Was sind aber Gründe, warum Senioren so wenig im Internet sind? Wie eine Schweizer Untersuchung des Bundesamtes für Kommunikation zeigt, können es z.B. Ängste sein, Unsicherheiten. Dies sind auch Punkte gewesen, die im Kurs oft von den Senioren angesprochen wurden. Was die Usability betrifft, habe ich zwei Aussagen gefunden: Die einen sagen, dass die Anforderungen an eine gute Gestaltung eher allgemein sind und Senioren hier Anforderungen haben, die anderen Anfänger auch haben – und worüber sich auch fortgeschrittene Nutzer freuen (z.B. übersichtliche Gestaltung, klare Benennung von Eingagebmöglichkeiten, Rückmeldungen bei Aktionen). Im Gegensatz zu anderen Altersgruppen wird aber behauptet, dass sich Senioren Probleme mit der Nutzung oft selbst zuschreiben. Und nicht zuletzt ist wohl auch eine Vorliebe für persönliche Kommunikation auszumachen. Aber empirisch gute Studien habe ich nicht dazu gefunden.

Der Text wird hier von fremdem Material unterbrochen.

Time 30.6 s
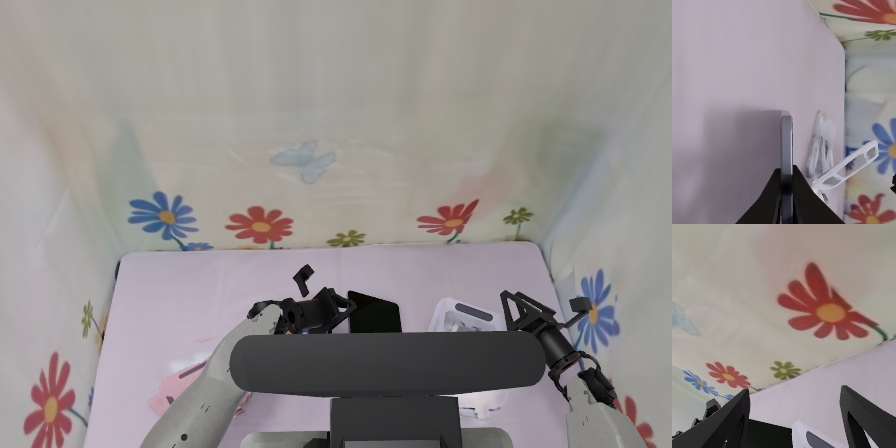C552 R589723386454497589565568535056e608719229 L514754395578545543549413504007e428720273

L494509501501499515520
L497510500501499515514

So habe ich also die Teilnehmer am ersten Tag mit einer Reihe von Studien zur Internetnutzung von Senioren konfrontiert. Dabei habe ich dann auch öfter auch Abfragen unter den Teilnehmern gemacht, wobei sich zum einen gezeigt hat, dass diese auf der einen Seite viel weiter fortgeschritten waren, als ich dachte (z.B. Nutzungsdauer des Internet und genutzte Anwendungen). Zum anderen waren aber auch die Unterschiede in den Voraussetzungen besonders gross und die Erwartungen daher auch sehr unterschiedlich. So habe ich mich dann entschlossen im zweiten Teil eher konkrete Angebote für Senioren zu zeigen, wobei das was für Senioren interessant ist für anderen nicht uninteressant sein muss und umgekehrt.

Es war eine wirklich spannende Erfahrung und ein sehr angenehmes Arbeiten (Pünktlichkeit, Ruhe und hohe Motivation!). Momentan wird zwar viel über die Digital Natives diskutiert, aber vielleicht wäre es gar nicht so schlecht, auch intensiver über die Internetrandgruppen zu sprechen und sich dort für mehr Kompetenz und Zugang zum Internet einzusetzen.

Comments

Wie Senioren das Internet nutzen ist und bleibt ein spannendes Thema. In meiner Verwandtschaft habe ich ebenfalls die Erfahrung gemacht, dass die älteren Herrschaften im Umgang mit dem Internet fitter sind, als man gemeinhin annimmt. Allerdings nutzen sie das Internet auf andere Weise als die jüngere Generation. Statt Videos auf youtube zu schauen, wird gezielt in Suchmaschinen nach Informationen gesucht. Für die Kommunikation untereinander wird weniger Facebook genutzt, sondern mehr ein Dienst wie http://www.50plus-treff.ch/, wo die Senioren unter sich sind.

Mich würde sehr interssieren, wie sich die Situation heute darstellet. Es gibt bestimmte Informationen für uns „ältere“ aber communities in denen wir uns über die letzte Herzklappen-OP austauschen gibt es wohl nicht.